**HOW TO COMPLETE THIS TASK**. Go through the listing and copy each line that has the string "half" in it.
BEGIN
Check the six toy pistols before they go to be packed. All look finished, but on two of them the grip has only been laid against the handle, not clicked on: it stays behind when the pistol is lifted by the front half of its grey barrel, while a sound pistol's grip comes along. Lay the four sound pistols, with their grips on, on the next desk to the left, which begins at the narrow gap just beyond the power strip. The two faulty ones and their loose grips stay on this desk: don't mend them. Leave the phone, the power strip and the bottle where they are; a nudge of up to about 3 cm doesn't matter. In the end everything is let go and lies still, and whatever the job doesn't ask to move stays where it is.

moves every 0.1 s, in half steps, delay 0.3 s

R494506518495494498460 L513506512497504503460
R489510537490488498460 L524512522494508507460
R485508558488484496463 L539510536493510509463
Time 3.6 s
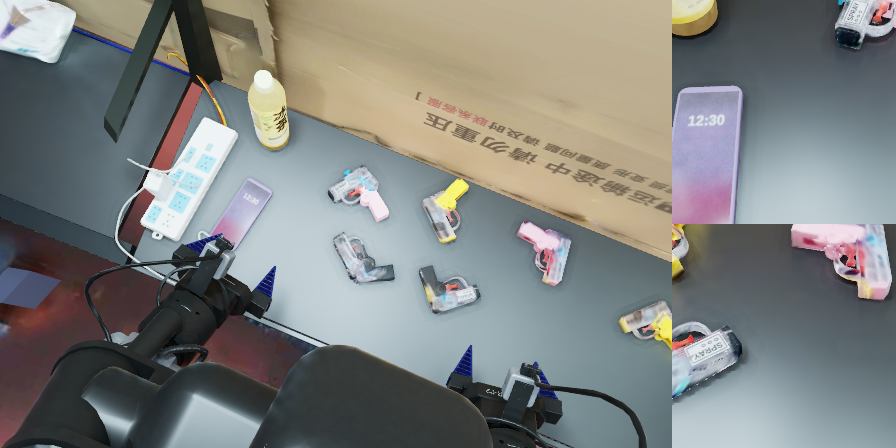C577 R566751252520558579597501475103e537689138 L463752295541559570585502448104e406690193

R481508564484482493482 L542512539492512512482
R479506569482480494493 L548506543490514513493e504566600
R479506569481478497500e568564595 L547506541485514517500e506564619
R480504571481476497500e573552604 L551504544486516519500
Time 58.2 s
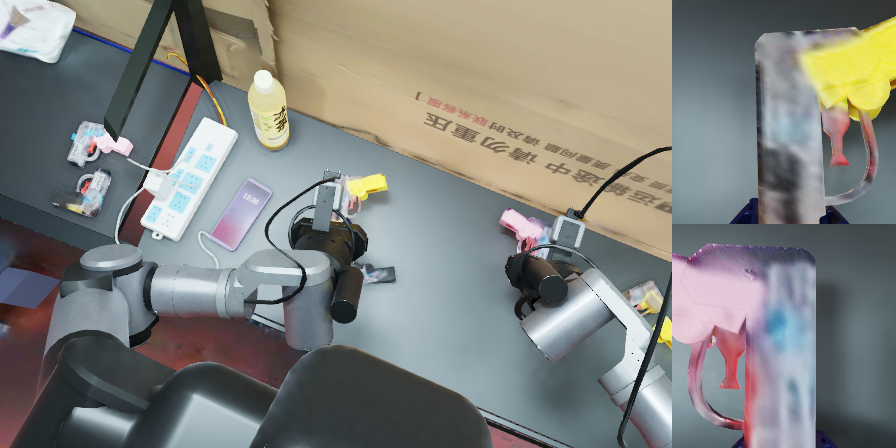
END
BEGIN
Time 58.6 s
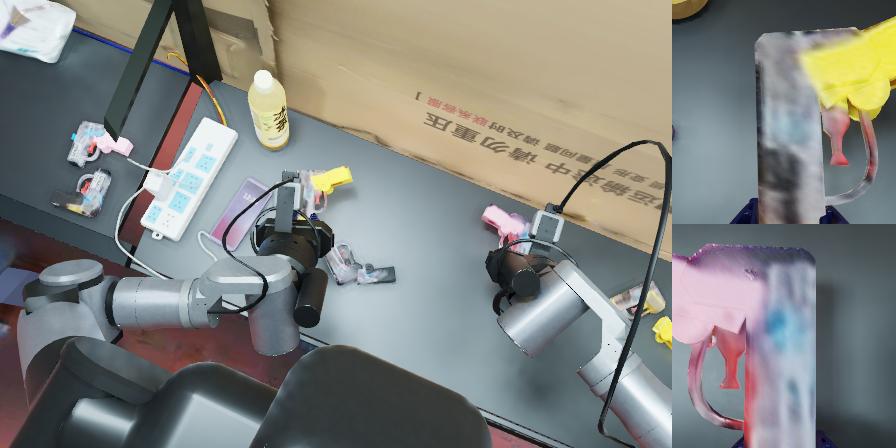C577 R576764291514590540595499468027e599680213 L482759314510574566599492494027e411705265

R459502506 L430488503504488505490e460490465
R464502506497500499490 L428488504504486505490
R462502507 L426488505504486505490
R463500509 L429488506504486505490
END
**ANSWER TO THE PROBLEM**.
Check the six toy pistols before they go to be packed. All look finished, but on two of them the grip has only been laid against the handle, not clicked on: it stays behind when the pistol is lifted by the front half of its grey barrel, while a sound pistol's grip comes along. Lay the four sound pistols, with their grips on, on the next desk to the left, which begins at the narrow gap just beyond the power strip. The two faulty ones and their loose grips stay on this desk: don't mend them. Leave the phone, the power strip and the bottle where they are; a nudge of up to about 3 cm doesn't matter. In the end everything is let go and lies still, and whatever the job doesn't ask to move stays where it is.
moves every 0.1 s, in half steps, delay 0.3 s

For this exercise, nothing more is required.